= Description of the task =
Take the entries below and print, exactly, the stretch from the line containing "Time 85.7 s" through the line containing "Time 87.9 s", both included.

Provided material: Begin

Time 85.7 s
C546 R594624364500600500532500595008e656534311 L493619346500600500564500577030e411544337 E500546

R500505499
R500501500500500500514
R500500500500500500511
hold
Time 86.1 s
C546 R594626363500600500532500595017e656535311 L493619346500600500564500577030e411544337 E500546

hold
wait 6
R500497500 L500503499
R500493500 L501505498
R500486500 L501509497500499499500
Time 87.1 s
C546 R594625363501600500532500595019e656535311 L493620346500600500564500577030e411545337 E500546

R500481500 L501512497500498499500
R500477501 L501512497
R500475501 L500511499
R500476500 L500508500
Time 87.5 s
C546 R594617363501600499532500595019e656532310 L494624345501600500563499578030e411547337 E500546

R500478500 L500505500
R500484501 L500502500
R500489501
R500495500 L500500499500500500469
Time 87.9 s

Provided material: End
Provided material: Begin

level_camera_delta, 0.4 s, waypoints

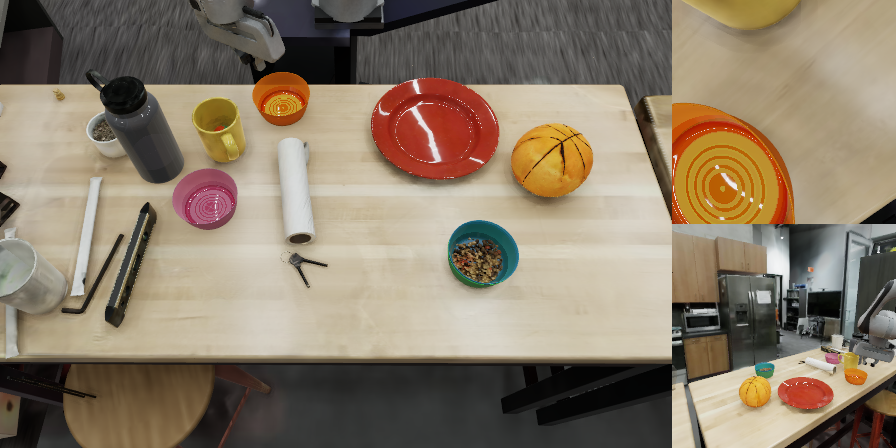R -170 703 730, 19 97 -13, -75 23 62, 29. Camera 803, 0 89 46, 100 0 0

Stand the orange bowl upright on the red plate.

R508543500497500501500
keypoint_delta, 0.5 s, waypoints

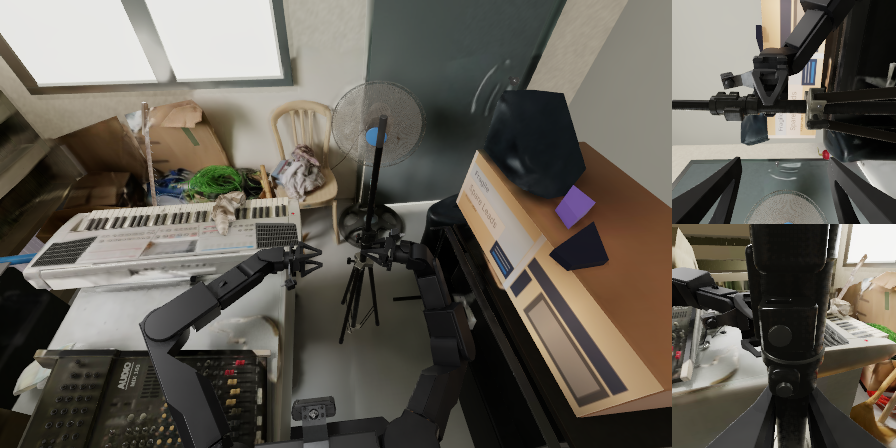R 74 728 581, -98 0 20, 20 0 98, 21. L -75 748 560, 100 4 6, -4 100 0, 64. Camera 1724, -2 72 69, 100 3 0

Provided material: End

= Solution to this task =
Time 85.7 s
C546 R594624364500600500532500595008e656534311 L493619346500600500564500577030e411544337 E500546

R500505499
R500501500500500500514
R500500500500500500511
hold
Time 86.1 s
C546 R594626363500600500532500595017e656535311 L493619346500600500564500577030e411544337 E500546

hold
wait 6
R500497500 L500503499
R500493500 L501505498
R500486500 L501509497500499499500
Time 87.1 s
C546 R594625363501600500532500595019e656535311 L493620346500600500564500577030e411545337 E500546

R500481500 L501512497500498499500
R500477501 L501512497
R500475501 L500511499
R500476500 L500508500
Time 87.5 s
C546 R594617363501600499532500595019e656532310 L494624345501600500563499578030e411547337 E500546

R500478500 L500505500
R500484501 L500502500
R500489501
R500495500 L500500499500500500469
Time 87.9 s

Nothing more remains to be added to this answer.